A World War I example showing the danger of deceiving your own side

The following is a summary of the short article The Avenger Ignored by Charles Sanders, published in Military History Magazine.

French Intelligence bought what turned out to be partial German military plans for WWI around a decade before the outbreak of the war. The plans detailed a German invasion of Belgium for the obvious purpose of then attacking France from the North. French intelligence compared map to territory finding that the plans explained much German construction which until then had seemed “random and unthreatening”. Many in the French high command came to correctly believe in the plans’ authenticity and by 1907 French military strategy reflected this.

In 1913 many in the French military wanted to take an offensive posture with respect to the German threat. This posture would be more justified if Germany intended to directly attack France rather than go via Belgium. Therefore, French military officer Lt. Col. Edmond Buat falsely claimed to have found a copy of a German military document “under his seat during a train trip in Germany” that showed this. This imaginary document purportedly outlined a direct German attack on France that would largely ignore Belgium.

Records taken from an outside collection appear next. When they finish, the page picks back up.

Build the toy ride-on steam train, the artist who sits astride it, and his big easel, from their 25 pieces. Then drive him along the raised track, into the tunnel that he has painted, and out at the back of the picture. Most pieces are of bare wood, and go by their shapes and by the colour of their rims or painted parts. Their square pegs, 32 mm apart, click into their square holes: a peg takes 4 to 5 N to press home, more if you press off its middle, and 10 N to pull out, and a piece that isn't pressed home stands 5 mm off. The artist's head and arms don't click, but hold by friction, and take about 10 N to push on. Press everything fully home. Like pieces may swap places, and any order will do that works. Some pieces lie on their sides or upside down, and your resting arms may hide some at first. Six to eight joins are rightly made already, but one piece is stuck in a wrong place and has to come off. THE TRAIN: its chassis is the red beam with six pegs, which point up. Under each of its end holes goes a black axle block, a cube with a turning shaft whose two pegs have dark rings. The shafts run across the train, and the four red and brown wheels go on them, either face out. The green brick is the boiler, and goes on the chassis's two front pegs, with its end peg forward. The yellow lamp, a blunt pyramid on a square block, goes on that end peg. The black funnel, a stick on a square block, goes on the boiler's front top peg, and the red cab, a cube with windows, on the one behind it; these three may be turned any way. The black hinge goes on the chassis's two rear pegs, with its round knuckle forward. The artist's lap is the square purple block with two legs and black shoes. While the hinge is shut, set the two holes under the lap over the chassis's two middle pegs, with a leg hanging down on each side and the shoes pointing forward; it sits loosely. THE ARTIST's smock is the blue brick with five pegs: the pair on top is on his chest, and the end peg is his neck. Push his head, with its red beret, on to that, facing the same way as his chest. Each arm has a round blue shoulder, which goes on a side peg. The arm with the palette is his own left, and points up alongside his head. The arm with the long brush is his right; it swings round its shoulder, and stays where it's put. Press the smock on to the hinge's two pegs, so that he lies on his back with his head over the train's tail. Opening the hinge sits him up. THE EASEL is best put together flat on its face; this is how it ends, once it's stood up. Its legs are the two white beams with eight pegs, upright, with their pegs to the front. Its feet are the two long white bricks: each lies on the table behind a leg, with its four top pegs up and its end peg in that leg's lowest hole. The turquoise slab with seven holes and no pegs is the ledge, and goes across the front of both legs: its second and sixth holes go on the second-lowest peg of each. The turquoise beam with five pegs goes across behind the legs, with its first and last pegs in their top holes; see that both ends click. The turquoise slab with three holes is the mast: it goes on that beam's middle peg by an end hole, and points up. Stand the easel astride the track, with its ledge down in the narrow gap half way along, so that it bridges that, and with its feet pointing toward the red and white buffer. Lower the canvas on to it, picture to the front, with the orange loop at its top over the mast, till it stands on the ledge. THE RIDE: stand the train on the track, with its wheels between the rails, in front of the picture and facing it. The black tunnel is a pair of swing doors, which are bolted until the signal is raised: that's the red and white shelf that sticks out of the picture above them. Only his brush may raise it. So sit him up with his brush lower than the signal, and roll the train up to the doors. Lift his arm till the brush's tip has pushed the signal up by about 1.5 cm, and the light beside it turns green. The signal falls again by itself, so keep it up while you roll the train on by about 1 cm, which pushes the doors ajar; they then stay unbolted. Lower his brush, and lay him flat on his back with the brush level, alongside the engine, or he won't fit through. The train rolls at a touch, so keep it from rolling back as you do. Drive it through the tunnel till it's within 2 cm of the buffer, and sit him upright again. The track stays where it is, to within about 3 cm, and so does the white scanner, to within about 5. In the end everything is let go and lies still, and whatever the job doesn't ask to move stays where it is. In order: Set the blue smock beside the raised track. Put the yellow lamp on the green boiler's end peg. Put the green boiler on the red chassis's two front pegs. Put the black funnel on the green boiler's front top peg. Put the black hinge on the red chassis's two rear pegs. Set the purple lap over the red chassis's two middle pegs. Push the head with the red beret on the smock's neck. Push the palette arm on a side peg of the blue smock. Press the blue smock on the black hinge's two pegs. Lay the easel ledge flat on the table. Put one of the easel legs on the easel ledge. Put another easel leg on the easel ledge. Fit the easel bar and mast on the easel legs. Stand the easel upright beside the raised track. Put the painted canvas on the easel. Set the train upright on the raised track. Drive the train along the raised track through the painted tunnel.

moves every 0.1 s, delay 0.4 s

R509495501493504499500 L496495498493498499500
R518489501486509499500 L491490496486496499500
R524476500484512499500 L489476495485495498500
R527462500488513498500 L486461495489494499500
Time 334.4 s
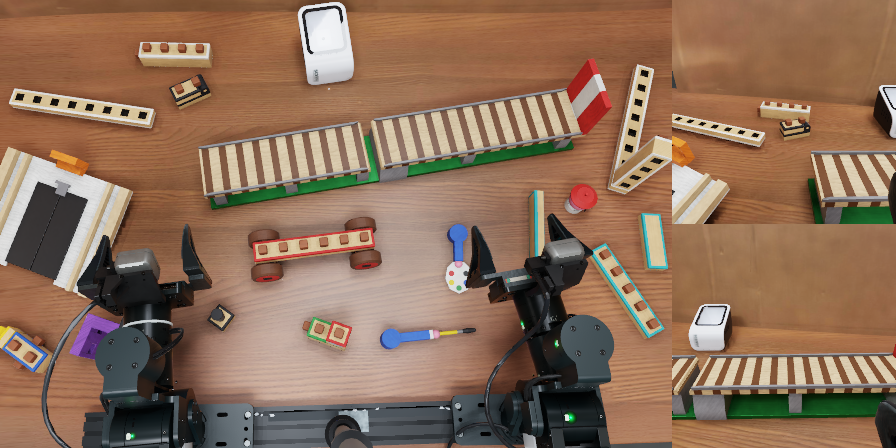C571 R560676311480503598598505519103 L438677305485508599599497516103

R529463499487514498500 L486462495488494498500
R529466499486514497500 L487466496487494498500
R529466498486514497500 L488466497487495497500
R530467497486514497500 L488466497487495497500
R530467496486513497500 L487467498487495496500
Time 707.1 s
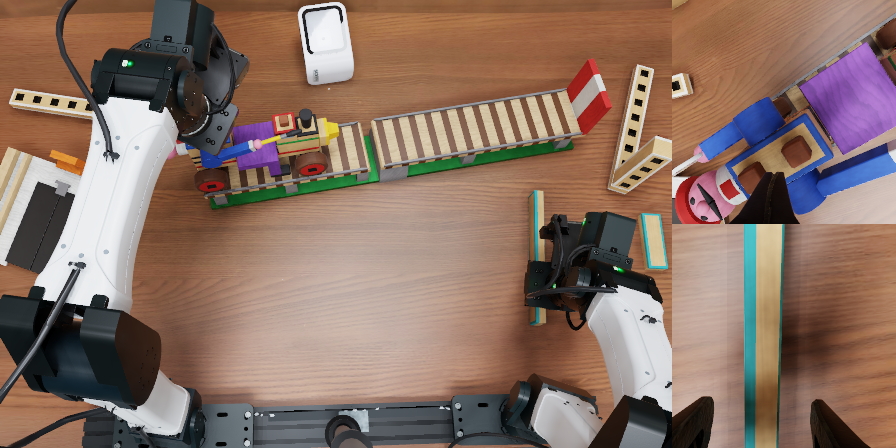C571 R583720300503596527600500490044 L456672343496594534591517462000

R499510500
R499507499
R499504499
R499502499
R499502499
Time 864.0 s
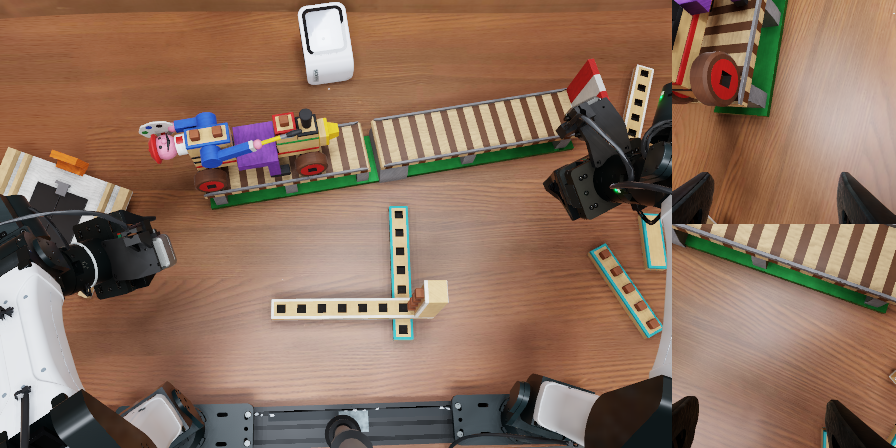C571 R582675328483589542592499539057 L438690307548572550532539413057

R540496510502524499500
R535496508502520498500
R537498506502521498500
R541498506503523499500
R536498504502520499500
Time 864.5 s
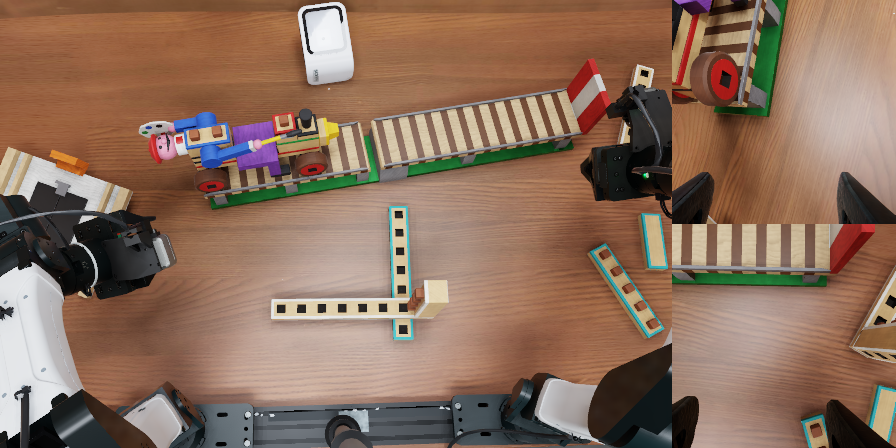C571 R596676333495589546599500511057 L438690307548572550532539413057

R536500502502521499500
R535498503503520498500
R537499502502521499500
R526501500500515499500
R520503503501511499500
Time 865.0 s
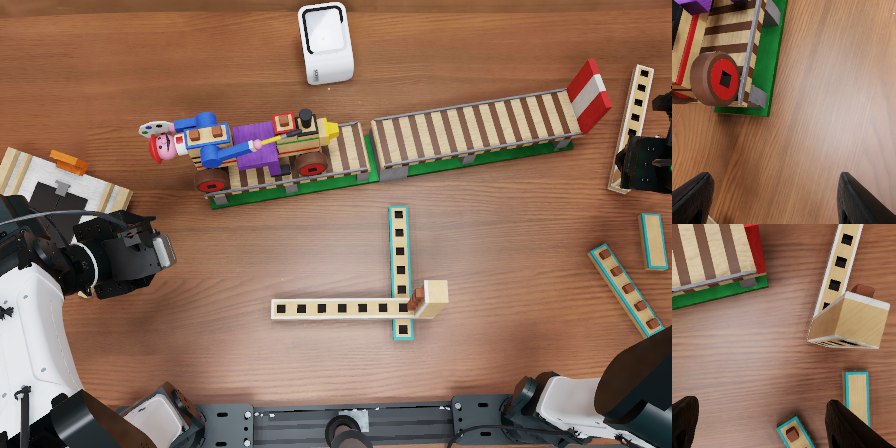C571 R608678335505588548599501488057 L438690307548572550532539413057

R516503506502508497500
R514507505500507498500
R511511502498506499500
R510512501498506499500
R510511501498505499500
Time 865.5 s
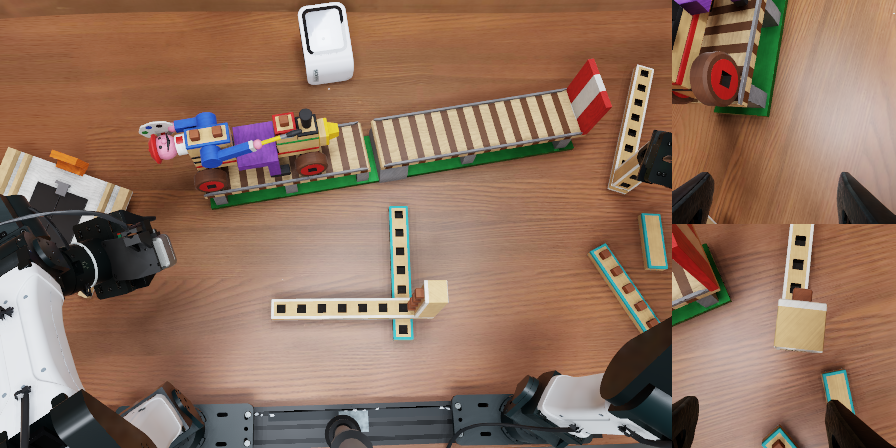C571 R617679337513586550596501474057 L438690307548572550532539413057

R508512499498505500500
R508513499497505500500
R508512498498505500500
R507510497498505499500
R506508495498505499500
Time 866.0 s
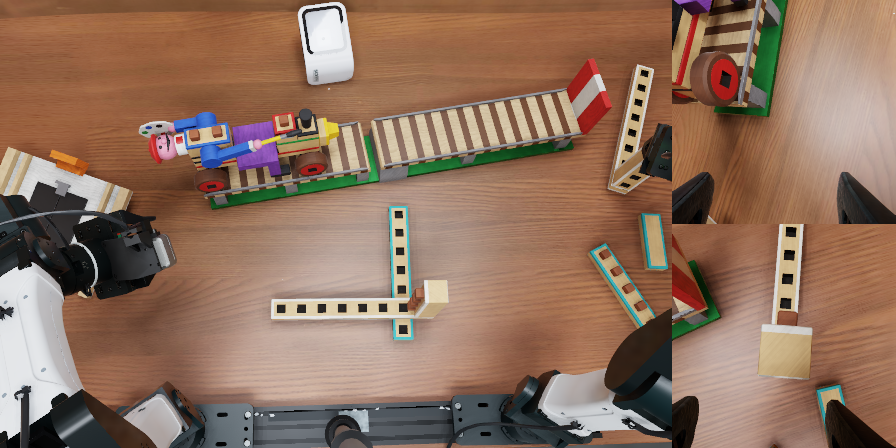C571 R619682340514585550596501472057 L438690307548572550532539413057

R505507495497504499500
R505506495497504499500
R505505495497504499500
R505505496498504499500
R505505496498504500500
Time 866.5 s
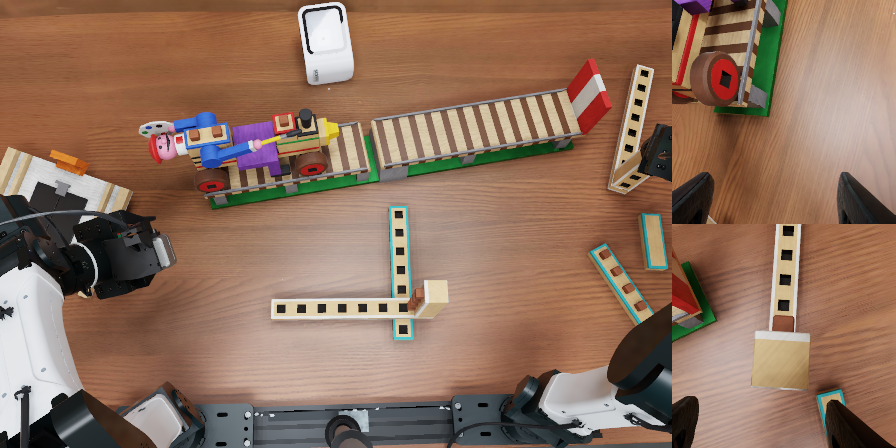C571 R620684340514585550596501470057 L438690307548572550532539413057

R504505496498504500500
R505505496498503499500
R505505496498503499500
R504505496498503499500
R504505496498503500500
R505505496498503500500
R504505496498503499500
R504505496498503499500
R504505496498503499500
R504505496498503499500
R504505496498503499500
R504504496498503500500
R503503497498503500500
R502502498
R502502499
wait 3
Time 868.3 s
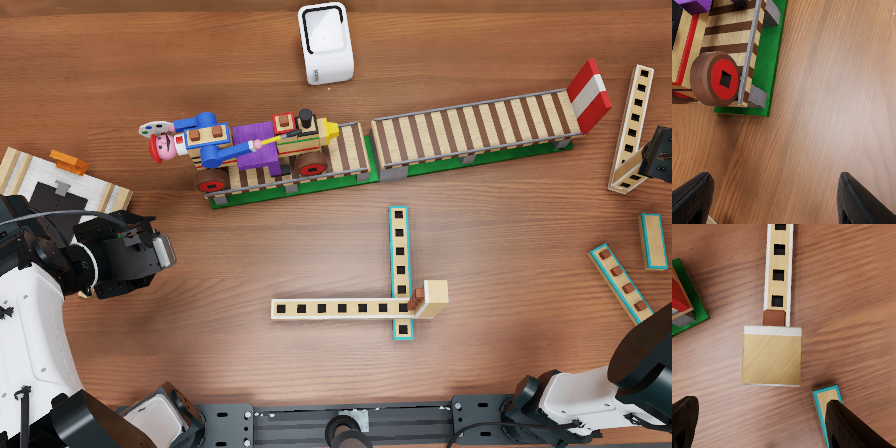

Buat described but never showed the document to anyone. His hoax was still believed and France based its military deployment on the imaginary document, to disastrous effects. When the French military command received reports of an actual gigantic German attack on Belgium (consistent with the real military plans French Intelligence bought a decade ago) an important French General telephoned French commanders to say “reports on German forces in Belgium are greatly exaggerated. There is no cause for alarm.” France went ahead and executed its existing military strategy “as if the massive, deadly threat now clearly sweeping down from the north did not exist.”

In 1915 Buat admitted his deception, but this didn’t stop him from going on to hold “numerous important assignments in the postwar army.”

I found The Avenger Ignored article through a History According to Bob Podcast.